心房細動患者において、DOACの使用はワルファリン使用と比較して骨粗鬆症性骨折のリスクを低下させる可能性がある。 骨折リスクはDOACの選択によっては変化しないようである。 これらの知見は、抗凝固薬を選択する際のベネフィット・リスク評価に役立つであろう。

コメント

以前からワルファリンによる骨折リスクが報告されていました。これはビタミンKの拮抗作用に基づくため、致し方ないことです。一方、ビタミンKの作用に拮抗しないDOAC(あるいはOAC)は、骨折リスクを増減させないと考えられます。

さて、試験結果によれば、DOACはワルファリンと比較して、骨折リスク低下と関連していました。また、この骨折リスクについてDOAC間で差はありませんでした。

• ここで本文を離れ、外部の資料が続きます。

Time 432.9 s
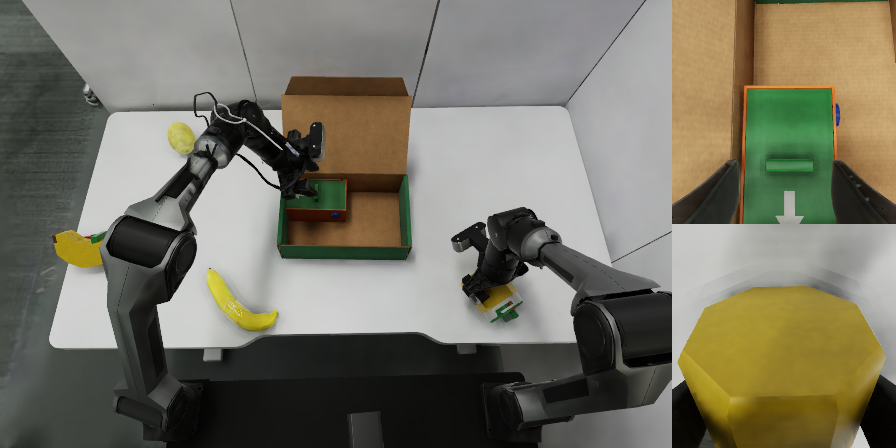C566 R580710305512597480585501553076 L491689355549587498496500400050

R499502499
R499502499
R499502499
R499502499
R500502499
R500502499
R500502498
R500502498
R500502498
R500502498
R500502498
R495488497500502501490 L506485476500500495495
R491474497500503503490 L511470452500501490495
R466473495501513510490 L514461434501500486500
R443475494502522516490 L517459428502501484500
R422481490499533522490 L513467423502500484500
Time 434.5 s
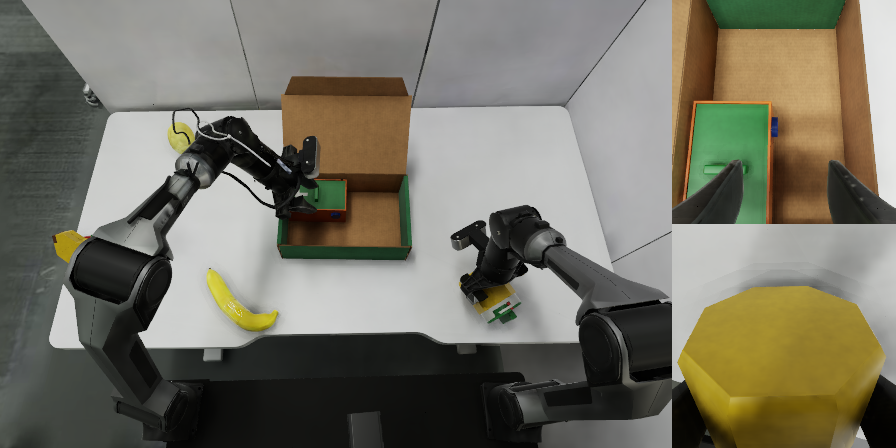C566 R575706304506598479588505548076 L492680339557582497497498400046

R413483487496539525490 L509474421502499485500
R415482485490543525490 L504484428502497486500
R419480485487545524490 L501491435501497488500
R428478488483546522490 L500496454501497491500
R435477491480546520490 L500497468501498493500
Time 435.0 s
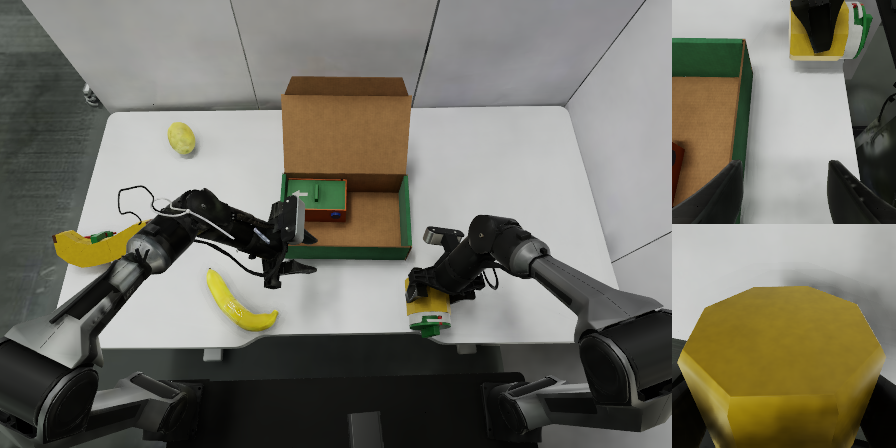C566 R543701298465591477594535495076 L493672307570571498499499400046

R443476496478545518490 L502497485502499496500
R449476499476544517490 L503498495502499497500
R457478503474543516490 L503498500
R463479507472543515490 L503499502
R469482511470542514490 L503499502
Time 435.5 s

人口ベースのコホート研究であるため、あくまでも仮説生成的な結果ですが、過去の報告と矛盾しません。

これまでの結果からすれば、骨折リスクが高い患者においては、DOACの方が良いかもしれません。しかし、過去の報告において、ワルファリンによる骨折リスクの増加は、新規ではなく骨折の既往歴を有する患者集団においてのみ認められたとする研究結果がありますので、薬剤選択については、患者背景や患者の意向を考慮した方が良さそう(当たり前と言われれば当たり前ですが)。

今回のコホート研究は、香港の電子データベースを利用しているため、結果の一般化は困難ですが、アジア人への外挿性は高いかもしれません。